We often believe that the early church must have been great, because the author of Acts says it was (although you can read Paul’s letters for a reality check). We seem to believe it is possible to love human beings but hate human institutions, human groups, and human ways of organizing labor. We talk about “relationships” in a warm and fuzzy way as if they existed outside the context of schedules, money, power, or leadership. I believe that by thinking in these ways we assert a particularly earnest and Christian naiveté that actually allows systems of abuse, indifference, and exploitation to flourish and reproduce.

Politically, it looks like this: Those of us with money, political power, and the freedom to pursue lives of meaningful work love talking about simplicity and criticizing the “American Dream” because it is yet another function of privilege to voluntarily choose a lifestyle rather than be forced into it.

Theologically, it looks like this: We talk about the importance of churches “getting out the pews” without actually noting that people’s butts occupy them for less than an hour each week.

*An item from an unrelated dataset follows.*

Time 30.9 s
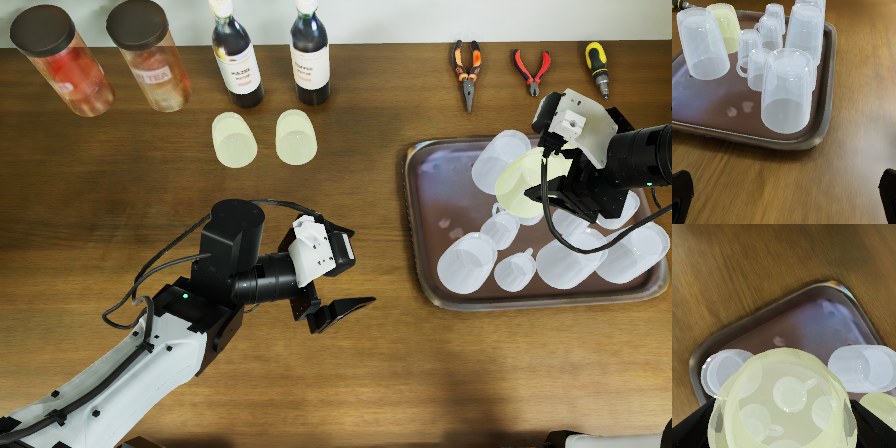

We diminish the importance of worship. We elevate the importance of “low overhead.” We make broad, generalized, negative assertions about church members’ volunteerism, beliefs, and generosity with absolutely no data. We repeat the claims of the harshest critics of “the institutional church” without ever asking “Which church? Who does this? Based on what evidence?” We uncritically make the connection between any given church crisis and a thought problem (theological, institutional, or otherwise) rather than demographic, social, or economic changes. “In order to reach a new generation for Christ,” we say, “we need to be more X,” where X can be missional, evangelical, biblical, liberal, conservative, organic, whatever.

Again, while I am no traditionalist, and I do not want to be an apologist for the North American Institutional Church, I am increasingly skeptical that the movers and shakers who write books about where the church needs to go in the next century have any freaking clue. Most of the stuff out there written by would-be-reformers isn’t based on good data. It isn’t even based on good Bible study. It’s based on people’s strong opinions.

I am trying to practice the discipline of non-prophecy. It is surprisingly difficult to hold my tongue about the grand evils of society or the church and look at specific problems and specific solutions, to name the sin not just of “bureaucracy” but of a particular situation with a particular remedy. I think we pastors have been trained away from such thinking because we have been taught it is not only acceptable, but “prophetic” to make broad, data-free assertions about things we don’t like. I also recognize, on reflection, that this, too, is a data-free rant.

I repent, and I will try to do better.